Arzobispo de Valencia del siglo XVI, nace en 1486 en Fuenllana, cerca de Villanueva de los Infantes (la Mancha), primogénito de los seis hijos que tuvieron Tomás García y Lucía Martínez, muy distinguidos por sus obras de misericordia. Sus padres no le dejaron riquezas materiales en herencia, pero sí una herencia mucho más importante: un profundo amor hacia Dios y una gran caridad hacia los demás.

Poseía una inteligencia excepcionalmente lúcida y un criterio muy práctico para dar opiniones sobre temas difíciles. Pero tuvo que ejercitarse continuSto. Tomas Villanueva 03amente para adquirir una buena memoria y luchar mucho para que las distracciones no le alejaran de los temas que quería tratar.

Sentía una predilección especial por atender a los enfermos y repetía que cada cama de enfermo es como la zarza ardiente de Moisés, en la cual se logra encontrar uno con Dios y hablar con Él, pero entre las espinas de incomodidad que lo rodean.

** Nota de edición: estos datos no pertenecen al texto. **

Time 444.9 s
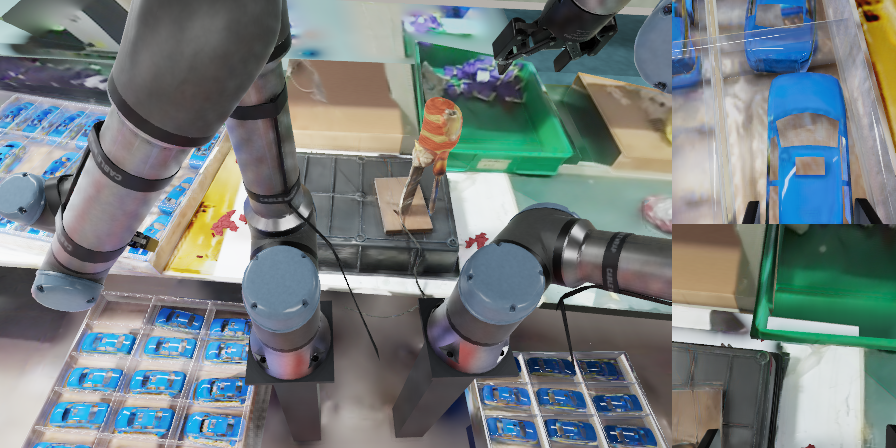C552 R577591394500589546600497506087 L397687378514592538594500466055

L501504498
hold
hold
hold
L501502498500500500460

Instruido en las primeras letras, le enviaron a la Universidad de Alcalá y el 7 agosto 1508 entró en el Colegio Mayor de San Ildefonso. Se graduó en Filosofía y Teología, y regentó una cátedra de Artes desde octubre de 1512 a 1516 (cfr. G. de Santiago Vela, Estudios y profesorado de S. Tomás de Villanueva en Alcalá de Henares, Archivo histórico hispano-agustiniano, X, 1918, 183.194).

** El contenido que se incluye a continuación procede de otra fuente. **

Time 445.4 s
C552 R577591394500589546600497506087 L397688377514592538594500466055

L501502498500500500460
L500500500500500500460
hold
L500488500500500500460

Invitado por la Universidad Salmantina para su claustro profesoral, renunció a la oferta y entró en el convento de San Agustín de Salamanca, tomando el hábito agustino el 21 de nov. 1516 y profesando el 25 de noviembre de 1517 ante Pedro de Cantalpino, Superior de dicho convento (cfr. T. de Herrera, Historia del Convento de S. Agustín de Salanlanca, Madrid 1652, 316). Desde el noviciado Tomás llamó la atención por su observancia y amor al estudio. Adquirió una sólida cultura, siendo muy aficionado a S. Agustín y a S. Bernardo, «a quien fue muy parecido en ingenio y en espíritu como se vio después en sus sermones» (M. Salón, o.c. en bibl., 17). Puso toda su cultura al servicio del amor. «Queremos resplandecer, lucimos, como Lucifer, pero no arder», dice él mismo, lamentándose de que en los estudios aun eclesiásticos no se buscaba la unción y devoción de la voluntad (In fest. S. Dorot. Concilio, t. V, 128).

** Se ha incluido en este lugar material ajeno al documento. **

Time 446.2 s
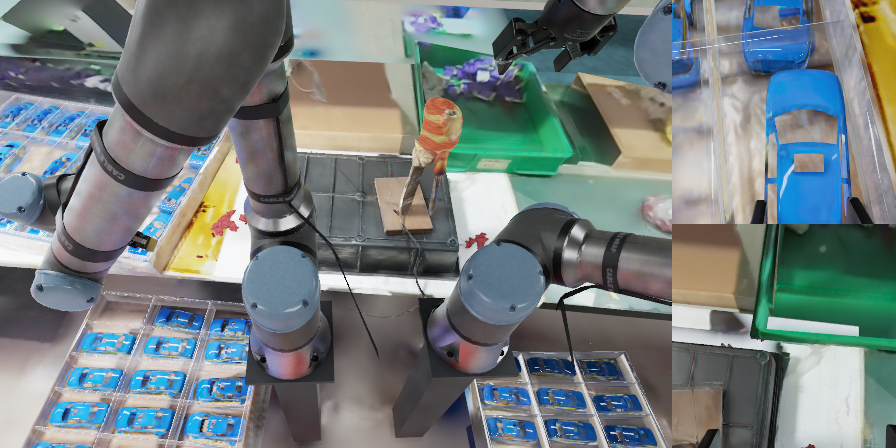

Terminados sus estudios, celebró su primera misa el 25 de diciembre de 1518 en el convento de S. Agustín, y al año siguiente fue elegido Prior del mismo, y reelegido en 1522 (cfr. S. Vela, o.c. en bibl., 245). En 1525 se le nombró Visitador de la Provincia de Castilla, y en el Capítulo de Dueñas de 1527, Provincial de la nueva Provincia de Andalucía. Para sucesivos trienios fue elegido Prior del convento de Burgos (1531), Provincial de Castilla (1534), Prior de Burgos (1537) yen 1540 Prior de Valladolid. En 1533 envió a América los primeros Padres Agustinos que llegaron a México.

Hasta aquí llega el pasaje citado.